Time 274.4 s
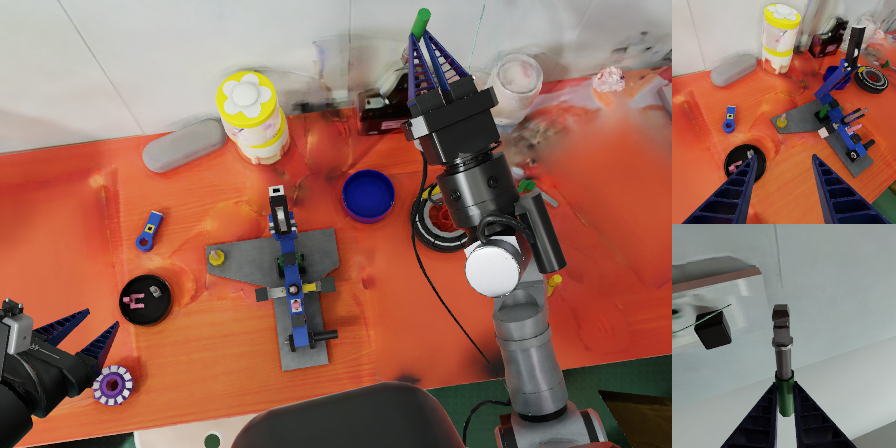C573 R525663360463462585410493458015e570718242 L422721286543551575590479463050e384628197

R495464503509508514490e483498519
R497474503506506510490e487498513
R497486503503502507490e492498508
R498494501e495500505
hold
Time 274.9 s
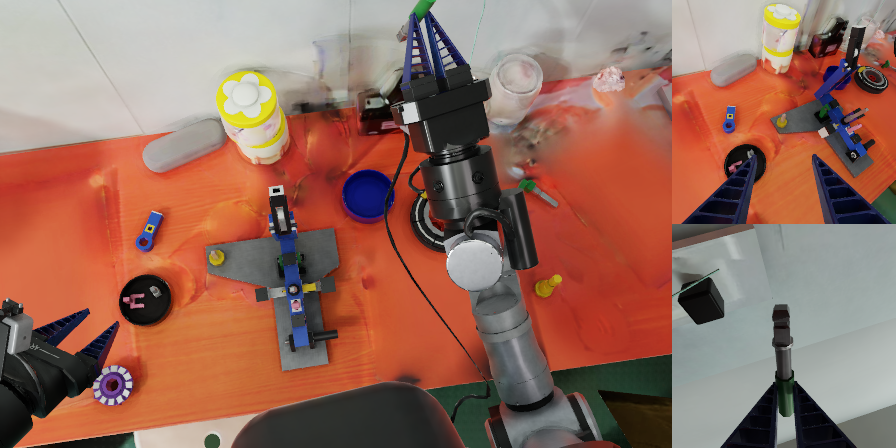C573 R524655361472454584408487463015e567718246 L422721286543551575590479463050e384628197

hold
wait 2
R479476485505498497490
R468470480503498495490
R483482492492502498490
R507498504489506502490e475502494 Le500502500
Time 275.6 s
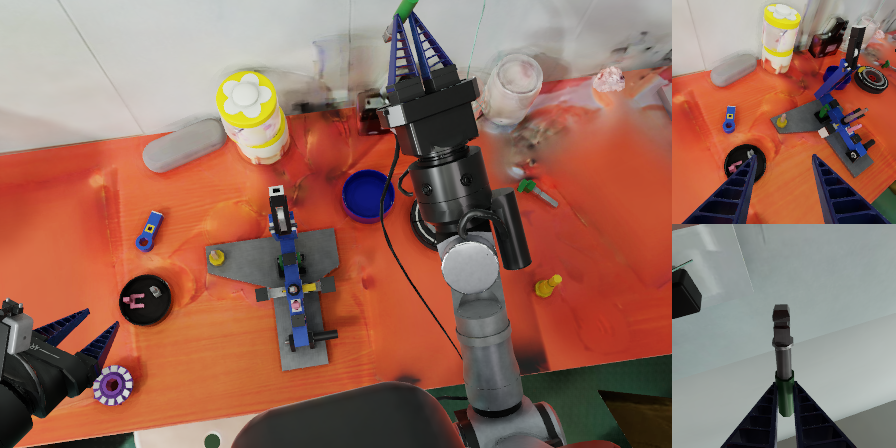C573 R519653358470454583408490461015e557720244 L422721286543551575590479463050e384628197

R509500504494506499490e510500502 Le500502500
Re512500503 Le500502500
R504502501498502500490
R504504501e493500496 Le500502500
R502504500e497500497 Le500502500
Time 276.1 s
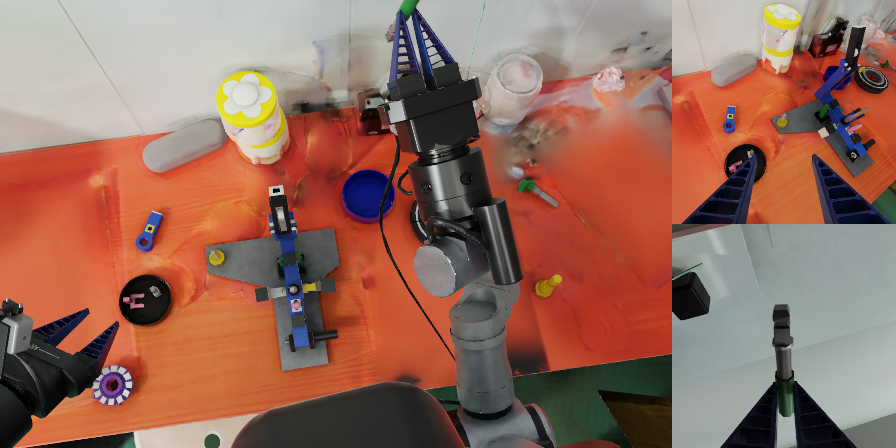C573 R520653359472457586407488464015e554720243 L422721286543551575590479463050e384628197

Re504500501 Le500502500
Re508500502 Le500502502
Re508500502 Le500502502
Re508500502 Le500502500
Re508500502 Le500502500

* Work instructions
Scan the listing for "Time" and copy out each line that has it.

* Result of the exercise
Time 274.4 s
Time 274.9 s
Time 275.6 s
Time 276.1 s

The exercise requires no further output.